As part of any large digital transformation initiative, having well structured, accurate and timely data is one of the cornerstones to a successful implementation. Bad (or even worst mock-up) data almost guarantees your project to run into data errors and other issues that should try to be avoided
|Good data 😊||Bad data ☹|
|Allows the testing and validation of real-world use cases applicable to the organization’s environment||May raise false negative errors or issues due to using mock-up data or data that is not applicable to the organization|
|Integrated with existing data governance and data quality frameworks within the organization||Non-Integrated within organization which may cause misconfiguration and data cleanup|
|Minimizes testing and configuration issues resulting from poor data and simplifies any reconciliation process||Creates further issues, false negative defects and unreconcilable financial statements, sub-ledgers and other key output|
Let’s take a very simple example. A client wants to test their end of month process for an Equity-only Portfolio. They want to compare the end of month NAV results against their Production environment, in order to validate the Target system is calculating NAV correctly and their downstream reporting and processes.
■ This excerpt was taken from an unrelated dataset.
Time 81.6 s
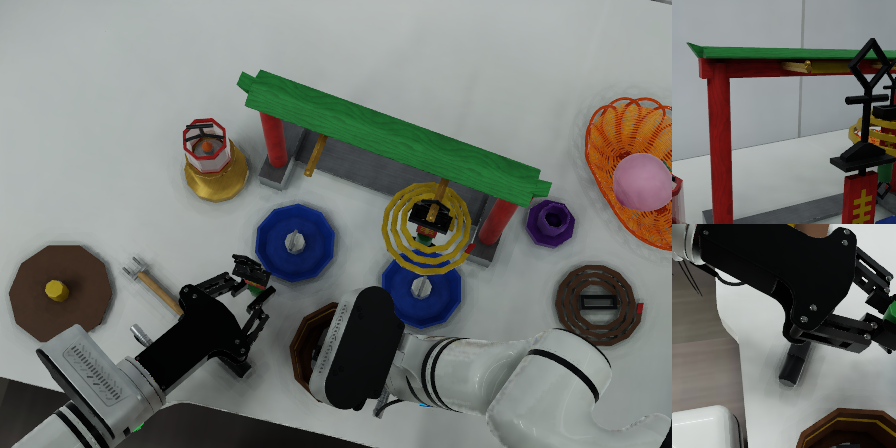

If the Target system is fed the Mid-price instead of the Bid price which is being used in the legacy system, the following will happen:
- Position level mark-to-markets will not be reconcilable
- NAV values and other accounting values will not be reconcilable
- Further downstream processes (i.e., Performance, Risk) and/or reports will not be reconcilable
The entire process will break down – all because of one simple error. In addition, this is most likely only found after the lengthy process to convert the historical positions, input transactions, run NAV/EoM process, etc… Many hours of work and effort wasted and required to be re-done.
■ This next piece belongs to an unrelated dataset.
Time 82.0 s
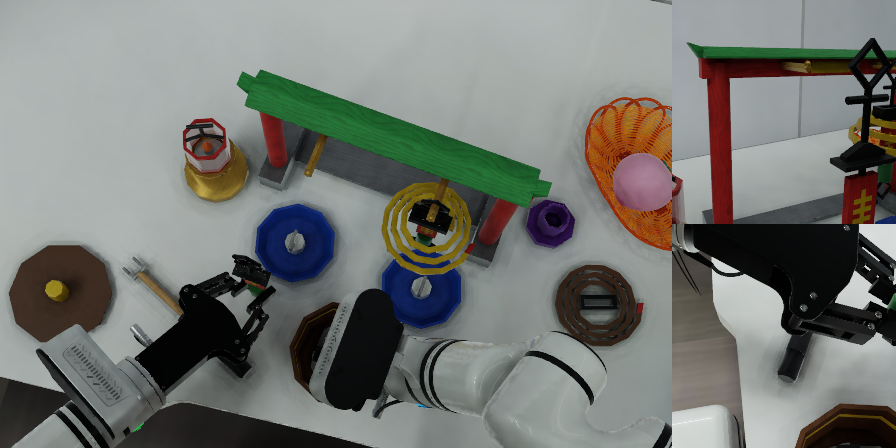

At FINARCH, we recognize effective data management is crucial for a successful SimCorp implementation. Implementing SimCorp can be complex and time-consuming, and poor data management can lead to significant challenges during and after the implementation process. We recommend the following principles to setting up an effective data management structure for a SimCorp Dimension implementation.
Identify and clean your data
As the old saying goes, garbage-in garbage-out. Before you begin the SimCorp implementation process, it is essential to take inventory of your current data and assess its quality. This includes identifying any duplicates, errors, or inconsistencies in the data. It is also essential to determine the relevance and importance of each data point to the organization. By cleaning and organizing your data beforehand, you can ensure that the SimCorp implementation process goes smoothly and that the system is populated with accurate and relevant data. By populating SimCorp with accurate and relevant data, you will simplify all testing and improve configuration robustness by allowing them to access all the relevant scenarios.
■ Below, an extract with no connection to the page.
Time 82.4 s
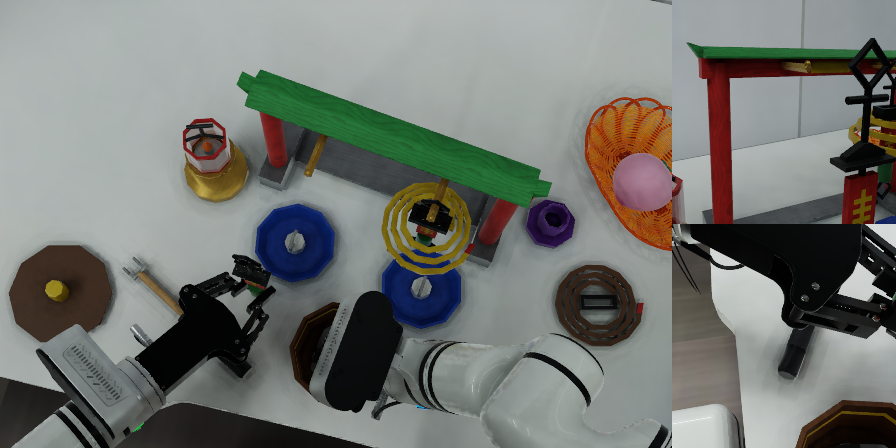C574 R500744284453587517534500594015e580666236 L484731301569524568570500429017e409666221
Establish clear roles and responsibilities for data management
During a SimCorp implementation, it is essential to have a clear understanding of who is responsible for managing and maintaining the data. This includes identifying a data owner, who is responsible for the overall quality and integrity of the data, as well as data stewards, who are responsible for specific data sets. By establishing clear roles and responsibilities, you can ensure that the data is properly managed and maintained throughout the implementation process.
Implement proper data governance
Effective data governance is crucial for ensuring the integrity and quality of your data. This includes establishing clear policies and procedures for data management, as well as setting up a system for monitoring and enforcing compliance. By implementing proper data governance, you can ensure that your data is accurate and consistent, and that it is used appropriately within the organization.
Use data migration tools
Migrating data from your existing systems to SimCorp can be a complex and time-consuming process. To make this process more efficient, it is recommended to use data migration tools. These tools can help you identify and resolve any issues with your data, as well as automate the data migration process. By using data migration tools, you can ensure that your data is transferred accurately and efficiently to SimCorp.
Start using migrated data as early as possible
SimCorp Dimension is a transaction-based system. It relies on having accurate positions and transactions in place to test the full functionality. For example, testing Corporate Actions such as Dividends requires to have existing holdings and dividend information on the security master. Through using migrated positions, not only do you save a lot of effort from having to establish a position, you are able to more thoroughly test workflows and can also compare results to Production instead of fictional test values.
Effective data management is crucial for a successful SimCorp implementation. By following best practices such as identifying and cleaning your data, establishing clear roles and responsibilities, implementing proper data governance, using data migration tools, and using migrated data early, you can ensure that your data is accurate, consistent, and properly managed throughout the implementation process.